InfiniTime: Multi-sensor wearable bracelet with human body harvesting

Wearable technology is gaining popularity, with people wearing everything “smart” from clothing to glasses and watches. Present-day wearables are typically battery-powered, and their limited lifetime has become the critical issue. Most devices need recharging every few days or even hours, falling short of the expectations for a truly satisfactory user experience. This paper presents the design, implementation and in-field evaluation of InfiniTime, a novel sensor-rich smart bracelet powered by energy harvesting. It is designed to achieve self-sustainability using solar cells with only modest indoor light levels and thermoelectric generators (TEG's) with small temperature gradients from the body heat. The wearable device is equipped with an ultra-low power camera and a microphone, in addition to accelerometer and temperature sensors commonly used in commercial devices. Experimental characterization of the fully operational prototype demonstrates a wide range of energy optimization techniques used to achieve self-sustainability with harvested energy only. Our experiments in real-world scenarios show an average of up to 550 μW for photovoltaic in indoor and 98 μW for TEG with only 3 ° temperature gradient and up to 250 μW for 5° gradient.

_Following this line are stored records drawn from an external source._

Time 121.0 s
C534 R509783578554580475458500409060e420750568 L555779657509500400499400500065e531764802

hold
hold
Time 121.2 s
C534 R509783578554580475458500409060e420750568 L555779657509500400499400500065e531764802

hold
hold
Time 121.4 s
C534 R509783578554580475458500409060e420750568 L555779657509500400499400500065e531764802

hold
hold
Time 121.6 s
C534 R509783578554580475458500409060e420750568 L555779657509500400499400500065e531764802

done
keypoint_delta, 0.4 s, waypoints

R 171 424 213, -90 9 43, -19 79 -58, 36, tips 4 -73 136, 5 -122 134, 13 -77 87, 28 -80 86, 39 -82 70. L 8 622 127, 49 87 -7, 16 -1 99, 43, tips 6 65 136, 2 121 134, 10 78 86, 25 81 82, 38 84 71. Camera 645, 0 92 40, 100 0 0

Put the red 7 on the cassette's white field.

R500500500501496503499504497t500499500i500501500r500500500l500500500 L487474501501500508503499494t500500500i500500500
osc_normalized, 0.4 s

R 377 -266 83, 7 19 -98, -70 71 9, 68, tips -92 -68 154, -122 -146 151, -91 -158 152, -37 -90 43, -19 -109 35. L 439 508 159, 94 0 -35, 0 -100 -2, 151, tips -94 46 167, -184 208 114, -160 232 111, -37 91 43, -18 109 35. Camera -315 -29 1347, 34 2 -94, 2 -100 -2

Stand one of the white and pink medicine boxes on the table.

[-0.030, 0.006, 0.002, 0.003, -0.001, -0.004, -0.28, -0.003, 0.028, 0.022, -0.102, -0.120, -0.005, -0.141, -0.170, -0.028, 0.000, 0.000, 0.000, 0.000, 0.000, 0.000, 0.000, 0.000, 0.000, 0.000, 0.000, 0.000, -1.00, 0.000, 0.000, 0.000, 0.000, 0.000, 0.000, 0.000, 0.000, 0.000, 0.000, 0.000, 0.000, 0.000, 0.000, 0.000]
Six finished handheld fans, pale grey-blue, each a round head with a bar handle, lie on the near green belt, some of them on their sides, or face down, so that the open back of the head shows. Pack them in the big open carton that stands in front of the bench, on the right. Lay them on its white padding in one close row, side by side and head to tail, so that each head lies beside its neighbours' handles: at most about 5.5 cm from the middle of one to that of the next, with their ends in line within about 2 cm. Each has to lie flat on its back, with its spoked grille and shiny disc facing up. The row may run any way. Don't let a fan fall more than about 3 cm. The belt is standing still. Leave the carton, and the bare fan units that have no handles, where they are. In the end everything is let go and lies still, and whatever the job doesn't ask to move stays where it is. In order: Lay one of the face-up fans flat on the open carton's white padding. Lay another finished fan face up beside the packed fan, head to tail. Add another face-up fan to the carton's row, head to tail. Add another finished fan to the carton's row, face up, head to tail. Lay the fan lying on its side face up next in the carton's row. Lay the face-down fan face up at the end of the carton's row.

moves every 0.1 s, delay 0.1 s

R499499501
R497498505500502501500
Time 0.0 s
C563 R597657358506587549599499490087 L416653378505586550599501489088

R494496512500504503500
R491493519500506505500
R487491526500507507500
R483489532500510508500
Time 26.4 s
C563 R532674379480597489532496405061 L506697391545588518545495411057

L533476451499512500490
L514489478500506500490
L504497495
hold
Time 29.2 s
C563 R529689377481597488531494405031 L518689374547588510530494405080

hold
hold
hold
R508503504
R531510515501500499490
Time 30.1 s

Simulations using energy intake measurements from solar and TEG modules confirm that InfiniTime achieves self-sustainability with indoor lighting levels and body heat for several realistic applications featuring data acquisition from the on-board camera and multiple sensors, as well as visualization and wireless connectivity. The highly optimized low-power architecture of the presented prototype features image acquisitions at 1.15 frames per second, powered only from the energy harvesters.